Every time we find the locations of c in s, there's a chance we know right off the bat that what we've found isn't optimal. If every location of c appears after some known location of another letter, we automatically know that this c does not lead to an optimal substring, because you can fit one more letter in it. This means that for a small cost, we can potentially remove several hundred calls to L for large strings. In the above C code, y is a flag set if we automatically know that this character leads to a suboptimal string, and z is a flag set if we find a character that has exclusively earlier appearances than any other known character. The current earliest appearances of characters are stored in x. The current implementation of this idea is a bit messy, but nearly doubled performance in many instances.
With these two ideas, what didn't finish in an hour now took about 0.015 seconds.
There are probably plenty more little tricks that can speed up performance, but at this point I started worrying about my ability to golf everything. I'm still not content with the golf, so I'll likely come back to this later!
Timings
Here's some testing code, which I invite you to try online:
#include "stdio.h"
#include "time.h"
#define SIZE_ARRAY(x) (sizeof(x) / sizeof(*x))
int main(int argc, char** argv) {
/* Our test case */
char* test7[] = {
"nqrualgoedlf",
"jgqorzglfnpa",
"fgttvnogldfx",
"pgostsulyfug",
"sgnhoyjlnfvr",
"wdttgkolfkbt"
};
printf("Test 7:\n\t");
clock_t start = clock();
/* The call to L */
int size = L(test7, SIZE_ARRAY(test7));
double dt = ((double)(clock() - start)) / CLOCKS_PER_SEC;
printf("\tSize: %d\n", size);
printf("\tElapsed time: %lf s\n", dt);
return 0;
}
I ran the OP's test cases on a laptop equipped with a 1.7 GHz Intel Core i7 chip, with an optimization setting of -Ofast. The simulation reported a peak of 712KB required.

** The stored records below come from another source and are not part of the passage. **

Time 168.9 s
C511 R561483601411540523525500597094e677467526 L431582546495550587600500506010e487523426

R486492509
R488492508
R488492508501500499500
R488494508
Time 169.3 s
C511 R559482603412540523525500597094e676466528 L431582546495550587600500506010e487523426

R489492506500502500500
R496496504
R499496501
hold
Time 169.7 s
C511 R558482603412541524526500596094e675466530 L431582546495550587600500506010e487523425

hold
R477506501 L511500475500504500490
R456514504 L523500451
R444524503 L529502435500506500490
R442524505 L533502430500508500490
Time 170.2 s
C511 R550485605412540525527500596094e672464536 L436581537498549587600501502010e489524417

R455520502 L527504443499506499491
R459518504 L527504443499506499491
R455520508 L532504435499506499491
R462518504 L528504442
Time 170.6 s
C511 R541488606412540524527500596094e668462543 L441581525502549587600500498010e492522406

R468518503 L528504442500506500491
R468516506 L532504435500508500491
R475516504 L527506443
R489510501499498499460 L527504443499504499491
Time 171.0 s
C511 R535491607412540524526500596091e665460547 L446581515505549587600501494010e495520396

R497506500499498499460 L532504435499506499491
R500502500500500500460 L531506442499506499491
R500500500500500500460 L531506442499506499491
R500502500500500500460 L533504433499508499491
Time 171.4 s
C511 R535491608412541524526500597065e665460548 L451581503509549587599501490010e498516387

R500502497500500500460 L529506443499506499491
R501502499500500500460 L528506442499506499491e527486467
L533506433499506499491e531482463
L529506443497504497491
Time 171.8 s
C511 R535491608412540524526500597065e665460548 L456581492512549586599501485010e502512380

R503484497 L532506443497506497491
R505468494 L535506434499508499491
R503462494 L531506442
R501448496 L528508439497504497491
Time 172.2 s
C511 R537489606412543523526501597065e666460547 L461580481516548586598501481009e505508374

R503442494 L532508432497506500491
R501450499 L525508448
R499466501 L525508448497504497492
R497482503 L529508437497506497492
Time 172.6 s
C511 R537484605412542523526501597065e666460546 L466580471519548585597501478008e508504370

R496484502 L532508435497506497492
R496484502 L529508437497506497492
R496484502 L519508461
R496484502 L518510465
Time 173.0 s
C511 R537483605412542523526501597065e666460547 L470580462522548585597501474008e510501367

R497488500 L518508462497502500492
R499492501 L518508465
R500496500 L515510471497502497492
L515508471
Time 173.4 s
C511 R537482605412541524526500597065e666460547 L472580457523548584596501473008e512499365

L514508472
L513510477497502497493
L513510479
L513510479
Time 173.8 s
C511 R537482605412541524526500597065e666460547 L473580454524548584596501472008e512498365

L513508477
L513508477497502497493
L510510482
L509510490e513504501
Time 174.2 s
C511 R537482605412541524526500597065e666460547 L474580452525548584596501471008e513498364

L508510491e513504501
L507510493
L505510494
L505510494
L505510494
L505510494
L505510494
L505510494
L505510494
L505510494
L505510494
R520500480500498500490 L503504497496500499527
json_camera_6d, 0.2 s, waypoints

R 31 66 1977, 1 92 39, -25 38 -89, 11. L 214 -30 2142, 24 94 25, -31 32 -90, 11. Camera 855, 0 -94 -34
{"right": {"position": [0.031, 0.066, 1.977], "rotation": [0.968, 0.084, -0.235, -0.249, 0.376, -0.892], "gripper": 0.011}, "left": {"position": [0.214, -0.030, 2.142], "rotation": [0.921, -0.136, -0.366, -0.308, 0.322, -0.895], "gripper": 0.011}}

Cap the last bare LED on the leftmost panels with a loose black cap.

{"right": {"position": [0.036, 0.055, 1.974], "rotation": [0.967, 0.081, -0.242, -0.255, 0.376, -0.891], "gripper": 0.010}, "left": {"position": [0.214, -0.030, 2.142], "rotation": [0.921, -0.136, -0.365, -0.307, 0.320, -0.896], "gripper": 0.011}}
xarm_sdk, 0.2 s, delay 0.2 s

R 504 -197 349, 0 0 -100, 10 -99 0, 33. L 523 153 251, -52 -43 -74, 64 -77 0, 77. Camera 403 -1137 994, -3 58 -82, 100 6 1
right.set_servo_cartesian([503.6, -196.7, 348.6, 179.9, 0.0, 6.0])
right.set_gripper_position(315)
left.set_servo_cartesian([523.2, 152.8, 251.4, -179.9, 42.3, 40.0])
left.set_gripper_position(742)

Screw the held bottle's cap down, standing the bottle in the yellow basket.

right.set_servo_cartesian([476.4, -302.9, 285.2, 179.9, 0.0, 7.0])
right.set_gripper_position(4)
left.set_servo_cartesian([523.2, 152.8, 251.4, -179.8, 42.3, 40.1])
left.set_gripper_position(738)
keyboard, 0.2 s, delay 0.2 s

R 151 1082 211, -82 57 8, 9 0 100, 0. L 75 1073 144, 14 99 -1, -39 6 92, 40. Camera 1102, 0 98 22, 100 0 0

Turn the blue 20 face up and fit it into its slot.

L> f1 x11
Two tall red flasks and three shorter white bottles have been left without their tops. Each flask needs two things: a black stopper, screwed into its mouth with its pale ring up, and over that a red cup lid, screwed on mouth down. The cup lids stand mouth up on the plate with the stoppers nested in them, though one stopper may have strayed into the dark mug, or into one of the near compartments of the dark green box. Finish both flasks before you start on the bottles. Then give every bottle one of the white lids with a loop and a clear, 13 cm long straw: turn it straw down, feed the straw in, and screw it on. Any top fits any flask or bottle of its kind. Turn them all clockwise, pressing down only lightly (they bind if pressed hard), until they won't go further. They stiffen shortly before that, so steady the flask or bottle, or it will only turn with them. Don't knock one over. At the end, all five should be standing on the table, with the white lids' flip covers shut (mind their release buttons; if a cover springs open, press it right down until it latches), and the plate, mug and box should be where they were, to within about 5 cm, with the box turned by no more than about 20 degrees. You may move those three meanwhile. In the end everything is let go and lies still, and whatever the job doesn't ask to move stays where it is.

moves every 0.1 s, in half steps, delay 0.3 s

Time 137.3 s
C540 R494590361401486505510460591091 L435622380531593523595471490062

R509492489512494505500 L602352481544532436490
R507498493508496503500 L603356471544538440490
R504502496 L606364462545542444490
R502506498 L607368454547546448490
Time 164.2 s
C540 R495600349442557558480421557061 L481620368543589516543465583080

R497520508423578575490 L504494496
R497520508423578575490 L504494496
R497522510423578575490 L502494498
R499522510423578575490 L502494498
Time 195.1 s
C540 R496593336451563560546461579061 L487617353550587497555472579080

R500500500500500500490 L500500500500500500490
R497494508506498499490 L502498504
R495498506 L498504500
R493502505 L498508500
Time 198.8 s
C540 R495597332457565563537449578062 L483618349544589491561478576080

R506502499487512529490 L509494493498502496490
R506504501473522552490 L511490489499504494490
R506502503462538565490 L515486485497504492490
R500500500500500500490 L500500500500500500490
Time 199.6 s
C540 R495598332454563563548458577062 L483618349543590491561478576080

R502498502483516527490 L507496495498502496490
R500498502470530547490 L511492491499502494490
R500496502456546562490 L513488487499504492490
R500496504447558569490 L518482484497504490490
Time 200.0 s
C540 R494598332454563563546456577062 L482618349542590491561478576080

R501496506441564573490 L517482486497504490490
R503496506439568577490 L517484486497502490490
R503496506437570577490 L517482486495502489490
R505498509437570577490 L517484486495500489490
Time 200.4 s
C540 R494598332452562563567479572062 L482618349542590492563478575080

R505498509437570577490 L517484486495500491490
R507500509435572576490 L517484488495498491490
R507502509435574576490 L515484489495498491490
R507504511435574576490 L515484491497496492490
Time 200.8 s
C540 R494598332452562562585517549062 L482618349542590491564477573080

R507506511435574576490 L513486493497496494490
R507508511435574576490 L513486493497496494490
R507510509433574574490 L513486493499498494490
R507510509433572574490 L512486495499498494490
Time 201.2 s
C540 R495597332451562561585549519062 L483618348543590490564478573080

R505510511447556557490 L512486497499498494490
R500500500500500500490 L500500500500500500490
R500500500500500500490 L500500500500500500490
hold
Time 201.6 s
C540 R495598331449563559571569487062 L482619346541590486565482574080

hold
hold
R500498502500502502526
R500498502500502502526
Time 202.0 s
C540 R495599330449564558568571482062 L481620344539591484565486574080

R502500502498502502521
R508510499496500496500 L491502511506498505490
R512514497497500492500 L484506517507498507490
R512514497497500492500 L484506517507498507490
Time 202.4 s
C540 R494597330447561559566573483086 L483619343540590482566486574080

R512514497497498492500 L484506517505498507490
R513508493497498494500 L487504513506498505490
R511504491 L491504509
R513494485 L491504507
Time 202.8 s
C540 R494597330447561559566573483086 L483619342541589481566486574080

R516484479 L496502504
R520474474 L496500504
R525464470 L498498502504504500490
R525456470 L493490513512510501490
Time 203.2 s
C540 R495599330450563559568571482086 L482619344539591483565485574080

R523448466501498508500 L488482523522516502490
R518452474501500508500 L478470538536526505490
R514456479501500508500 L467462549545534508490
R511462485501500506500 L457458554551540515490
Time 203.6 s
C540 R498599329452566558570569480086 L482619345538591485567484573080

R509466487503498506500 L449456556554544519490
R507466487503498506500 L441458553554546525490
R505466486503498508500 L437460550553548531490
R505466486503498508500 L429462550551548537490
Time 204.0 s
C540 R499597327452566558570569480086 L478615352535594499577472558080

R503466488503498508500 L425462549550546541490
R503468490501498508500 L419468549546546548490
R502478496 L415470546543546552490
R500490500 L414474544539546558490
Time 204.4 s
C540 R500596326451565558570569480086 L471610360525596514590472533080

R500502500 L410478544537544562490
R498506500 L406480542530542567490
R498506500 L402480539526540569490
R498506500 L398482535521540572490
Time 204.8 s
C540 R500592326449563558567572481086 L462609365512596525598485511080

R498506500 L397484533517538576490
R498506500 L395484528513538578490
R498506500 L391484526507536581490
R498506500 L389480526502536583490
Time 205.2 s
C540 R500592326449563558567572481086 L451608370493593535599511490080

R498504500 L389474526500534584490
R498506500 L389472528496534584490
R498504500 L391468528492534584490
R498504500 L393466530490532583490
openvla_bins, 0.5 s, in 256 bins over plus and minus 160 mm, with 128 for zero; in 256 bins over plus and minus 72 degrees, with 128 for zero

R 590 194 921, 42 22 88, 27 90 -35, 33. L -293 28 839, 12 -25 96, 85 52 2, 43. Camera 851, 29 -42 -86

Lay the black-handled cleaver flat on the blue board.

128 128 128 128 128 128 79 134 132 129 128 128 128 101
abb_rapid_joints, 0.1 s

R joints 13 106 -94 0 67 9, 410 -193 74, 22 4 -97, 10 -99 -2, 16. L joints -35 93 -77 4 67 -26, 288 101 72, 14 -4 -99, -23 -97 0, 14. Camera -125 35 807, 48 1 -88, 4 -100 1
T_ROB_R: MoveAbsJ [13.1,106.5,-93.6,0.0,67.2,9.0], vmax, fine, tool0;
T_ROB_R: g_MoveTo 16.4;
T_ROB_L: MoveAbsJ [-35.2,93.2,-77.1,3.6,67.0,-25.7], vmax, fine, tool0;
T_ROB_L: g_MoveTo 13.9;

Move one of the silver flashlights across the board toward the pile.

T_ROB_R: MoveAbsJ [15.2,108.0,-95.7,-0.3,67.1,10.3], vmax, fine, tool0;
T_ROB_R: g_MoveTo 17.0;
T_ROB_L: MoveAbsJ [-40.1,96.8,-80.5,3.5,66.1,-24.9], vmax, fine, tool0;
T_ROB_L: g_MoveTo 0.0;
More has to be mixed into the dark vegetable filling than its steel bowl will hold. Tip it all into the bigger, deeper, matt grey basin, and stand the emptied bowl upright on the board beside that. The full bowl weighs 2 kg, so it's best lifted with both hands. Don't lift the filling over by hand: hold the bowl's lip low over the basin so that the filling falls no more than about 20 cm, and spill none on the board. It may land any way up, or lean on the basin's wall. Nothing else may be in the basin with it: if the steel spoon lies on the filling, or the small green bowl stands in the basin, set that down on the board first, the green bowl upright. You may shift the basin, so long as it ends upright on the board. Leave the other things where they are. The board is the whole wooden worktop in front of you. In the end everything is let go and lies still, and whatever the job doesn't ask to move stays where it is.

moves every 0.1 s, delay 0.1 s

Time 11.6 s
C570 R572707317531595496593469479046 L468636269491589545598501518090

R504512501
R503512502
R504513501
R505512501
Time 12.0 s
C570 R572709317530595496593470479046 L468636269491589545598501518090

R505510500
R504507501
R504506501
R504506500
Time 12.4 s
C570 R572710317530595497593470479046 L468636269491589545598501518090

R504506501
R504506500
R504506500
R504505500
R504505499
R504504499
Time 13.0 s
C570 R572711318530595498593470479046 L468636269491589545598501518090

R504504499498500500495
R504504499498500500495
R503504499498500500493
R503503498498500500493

Here's an example run of each test case, with timings:
Test 1:
a
Size: 1
Elapsed time: 0.000020 s
Test 2:
x
Size: 1
Elapsed time: 0.000017 s
Test 3:
hecbpyhogntqppcqgkxchpsieuhbmcbhuqdjbrqmclchqyfhtdvdoysuhrrl
Size: 60
Elapsed time: 0.054547 s
Test 4:
ihicvaoodsnktkrar
Size: 17
Elapsed time: 0.007459 s
Test 5:
krkk
Size: 4
Elapsed time: 0.000051 s
Test 6:
code
Size: 4
Elapsed time: 0.000045 s
Test 7:
golf
Size: 4
Elapsed time: 0.000040 s
Test 8:
Size: 0
Elapsed time: 0.000029 s
Total time: 0.062293 s
In golfing, I hit performance rather significantly, and since people seemed to like the brute speed (0.013624 s to complete all test cases combined) of my previous 618-byte solution, I'll leave it here for reference:
d,M,N,A[9999][2];char*(R[9999][20]),b[1000];L(char**s,n){char*j[20],c,a=0;int x[n],y,z,i,t,m=0,w=1;for(y=0;y<n;y++)x[y]=999;for(y=0;y<N;y++){for(i=0;i<n;i++)if(s[i]!=R[y][i])break;if(i==n){a=A[y][0];m=A[y][1];w=0;if(m+d<M||!a)goto J;else{c=a;goto K;}}}for(c=97;w&&c<'{';c++){K:t=1,y=1,z=1;for(i=0;i<n;j[i++]++){for(j[i]=s[i];*j[i]-c;j[i]++)if(!*j[i]){t=0;goto I;}if(j[i]-s[i]>x[i])z=0;if(j[i]-s[i]<x[i])y=0;}if(y){t=0;}I:if(t){if(z){for(i=0;i<n;i++){x[i]=j[i]-s[i];}}d++,t+=L(j,n),d--,m=t>m?(a=c),t:m;}}if(w){for(y=0;y<n;y++)R[N][y]=s[y];A[N][0]=a;A[N++][1]=m;}J:if(d+m>=M)M=d+m,b[d]=a;if(!d)N=0,M=0,puts(b);return m;}
The algorithm itself is unchanged, but the new code relies on divisions and some trickier bitwise operations that end up slowing the whole thing down.